Comme tant de leurs contemporains, Burr et Scrivenor évoquent des villes qui sont largement dépourvues de l’histoire, de la culture ou même des habitants des Premières Nations. Et leur point de départ commun, une fille blanche disparue, joue dans un trope colonial vicieux : la pureté, la sauvagerie et la noblesse tranquille des pasteurs durs. La vaillante frontière. Ici, une fois de plus, l’arrière-pays australien est réduit à un adversaire malveillant et meurtrier ; un lieu de morsures de serpent et de squelettes; un marigot arrière; un théâtre d’horreur. Le cauchemar de l’Australie. Penser cela autrement reviendrait à affronter les véritables horreurs de notre histoire – tous les autres corps qui sont enterrés dans cette terre rouge.

On ne peut nier l’élégance narrative de l’outback noir : comme la grande maison de campagne dans les polars anglais, la ville de brousse permet à un petit casting d’être piégé sur place alors que les secrets et les vendettas sont dévoilés.
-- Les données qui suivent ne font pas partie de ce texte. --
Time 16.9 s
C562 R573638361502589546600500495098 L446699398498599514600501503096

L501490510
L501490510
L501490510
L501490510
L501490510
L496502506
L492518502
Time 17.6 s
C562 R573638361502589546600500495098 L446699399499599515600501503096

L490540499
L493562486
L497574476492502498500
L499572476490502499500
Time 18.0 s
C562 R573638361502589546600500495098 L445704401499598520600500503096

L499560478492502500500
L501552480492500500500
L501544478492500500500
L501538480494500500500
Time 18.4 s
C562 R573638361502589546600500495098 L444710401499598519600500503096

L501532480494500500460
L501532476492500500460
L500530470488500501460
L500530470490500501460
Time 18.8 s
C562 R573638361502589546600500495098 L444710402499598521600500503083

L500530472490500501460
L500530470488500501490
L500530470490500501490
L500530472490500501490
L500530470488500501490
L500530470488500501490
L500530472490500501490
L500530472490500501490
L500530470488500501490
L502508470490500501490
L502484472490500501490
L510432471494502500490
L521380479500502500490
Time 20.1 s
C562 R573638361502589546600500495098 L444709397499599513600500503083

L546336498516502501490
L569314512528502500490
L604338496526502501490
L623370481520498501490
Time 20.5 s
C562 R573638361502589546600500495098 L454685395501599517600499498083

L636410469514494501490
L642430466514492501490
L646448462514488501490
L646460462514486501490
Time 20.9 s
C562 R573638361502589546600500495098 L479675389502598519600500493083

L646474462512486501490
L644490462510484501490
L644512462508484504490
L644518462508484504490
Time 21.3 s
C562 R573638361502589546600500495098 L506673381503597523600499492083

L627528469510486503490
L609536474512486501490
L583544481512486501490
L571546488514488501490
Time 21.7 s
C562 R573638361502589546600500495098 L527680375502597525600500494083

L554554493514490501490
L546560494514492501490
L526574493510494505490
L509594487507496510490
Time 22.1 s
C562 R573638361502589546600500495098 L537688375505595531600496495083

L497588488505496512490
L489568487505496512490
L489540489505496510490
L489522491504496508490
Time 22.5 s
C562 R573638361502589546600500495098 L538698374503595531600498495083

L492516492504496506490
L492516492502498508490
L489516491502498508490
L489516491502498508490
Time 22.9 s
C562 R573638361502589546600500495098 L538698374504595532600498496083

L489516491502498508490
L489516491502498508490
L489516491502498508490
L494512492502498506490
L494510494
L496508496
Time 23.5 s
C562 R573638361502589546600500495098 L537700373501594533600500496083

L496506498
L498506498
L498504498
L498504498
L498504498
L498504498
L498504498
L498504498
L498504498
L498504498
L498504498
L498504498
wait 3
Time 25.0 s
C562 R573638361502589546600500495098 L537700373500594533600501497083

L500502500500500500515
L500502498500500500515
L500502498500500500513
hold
Mais il est révélateur que les endroits que les écrivains australiens inventent sont souvent si vagues sur le plan géographique – si génériquement dépourvus de caractéristiques, si uniformément désolés – qu’ils pourraient être placés presque n’importe où sur la carte nationale. (« Choisissez une capitale et conduisez huit heures à l’intérieur des terres », explique Peter Papathanasiou, à propos du petit endroit poussiéreux qu’il a inventé pour son tube de 2021, « The Stoning ».) Cela fait un thriller évocateur, mais pour ceux d’entre nous qui ont grandi en Australie éloignée et régionale, ce n’est pas un endroit que nous reconnaissons particulièrement.